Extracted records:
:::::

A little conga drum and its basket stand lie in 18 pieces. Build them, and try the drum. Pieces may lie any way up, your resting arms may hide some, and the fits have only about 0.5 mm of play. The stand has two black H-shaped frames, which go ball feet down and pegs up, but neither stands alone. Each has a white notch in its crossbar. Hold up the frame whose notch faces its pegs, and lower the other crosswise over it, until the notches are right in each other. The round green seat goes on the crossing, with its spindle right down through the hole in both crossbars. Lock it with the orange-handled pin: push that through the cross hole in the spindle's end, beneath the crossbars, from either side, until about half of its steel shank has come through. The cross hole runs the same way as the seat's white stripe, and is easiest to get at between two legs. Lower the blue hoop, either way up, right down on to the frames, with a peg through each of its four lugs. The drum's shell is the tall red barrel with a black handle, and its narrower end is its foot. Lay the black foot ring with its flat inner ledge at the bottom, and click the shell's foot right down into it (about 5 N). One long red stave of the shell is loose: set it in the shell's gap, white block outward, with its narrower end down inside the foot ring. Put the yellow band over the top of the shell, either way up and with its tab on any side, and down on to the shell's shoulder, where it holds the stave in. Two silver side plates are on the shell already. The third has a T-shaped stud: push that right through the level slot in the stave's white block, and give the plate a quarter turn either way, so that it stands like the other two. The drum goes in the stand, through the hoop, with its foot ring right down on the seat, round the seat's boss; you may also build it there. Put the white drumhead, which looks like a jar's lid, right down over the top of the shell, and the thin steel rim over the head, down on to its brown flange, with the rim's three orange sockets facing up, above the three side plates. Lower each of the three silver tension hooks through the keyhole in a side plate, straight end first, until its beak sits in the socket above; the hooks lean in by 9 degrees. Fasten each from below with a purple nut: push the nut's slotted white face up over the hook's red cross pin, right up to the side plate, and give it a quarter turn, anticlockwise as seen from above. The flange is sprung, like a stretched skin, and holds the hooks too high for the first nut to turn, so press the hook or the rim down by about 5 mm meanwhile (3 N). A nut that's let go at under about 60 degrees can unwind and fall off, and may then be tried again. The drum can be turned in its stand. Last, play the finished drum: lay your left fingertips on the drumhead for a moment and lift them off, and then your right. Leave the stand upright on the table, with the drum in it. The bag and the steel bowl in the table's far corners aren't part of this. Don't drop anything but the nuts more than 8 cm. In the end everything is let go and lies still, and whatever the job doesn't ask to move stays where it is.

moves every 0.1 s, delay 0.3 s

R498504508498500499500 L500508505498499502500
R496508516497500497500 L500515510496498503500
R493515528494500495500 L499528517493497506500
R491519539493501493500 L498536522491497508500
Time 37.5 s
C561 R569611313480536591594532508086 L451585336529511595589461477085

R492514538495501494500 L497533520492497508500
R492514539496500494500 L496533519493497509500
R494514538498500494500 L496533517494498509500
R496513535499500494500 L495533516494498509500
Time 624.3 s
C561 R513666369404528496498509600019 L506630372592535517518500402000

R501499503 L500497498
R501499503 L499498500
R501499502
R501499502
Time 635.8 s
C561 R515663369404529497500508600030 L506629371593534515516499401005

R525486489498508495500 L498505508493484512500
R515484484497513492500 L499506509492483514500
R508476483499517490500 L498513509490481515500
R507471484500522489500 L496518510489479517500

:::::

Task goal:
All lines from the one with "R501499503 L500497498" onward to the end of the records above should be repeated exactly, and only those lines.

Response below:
R501499503 L500497498
R501499503 L499498500
R501499502
R501499502
Time 635.8 s
C561 R515663369404529497500508600030 L506629371593534515516499401005

R525486489498508495500 L498505508493484512500
R515484484497513492500 L499506509492483514500
R508476483499517490500 L498513509490481515500
R507471484500522489500 L496518510489479517500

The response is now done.